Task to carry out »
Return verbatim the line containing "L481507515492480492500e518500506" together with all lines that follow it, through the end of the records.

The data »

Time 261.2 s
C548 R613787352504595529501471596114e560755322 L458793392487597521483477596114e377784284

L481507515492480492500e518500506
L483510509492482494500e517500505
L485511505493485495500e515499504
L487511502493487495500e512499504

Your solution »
L481507515492480492500e518500506
L483510509492482494500e517500505
L485511505493485495500e515499504
L487511502493487495500e512499504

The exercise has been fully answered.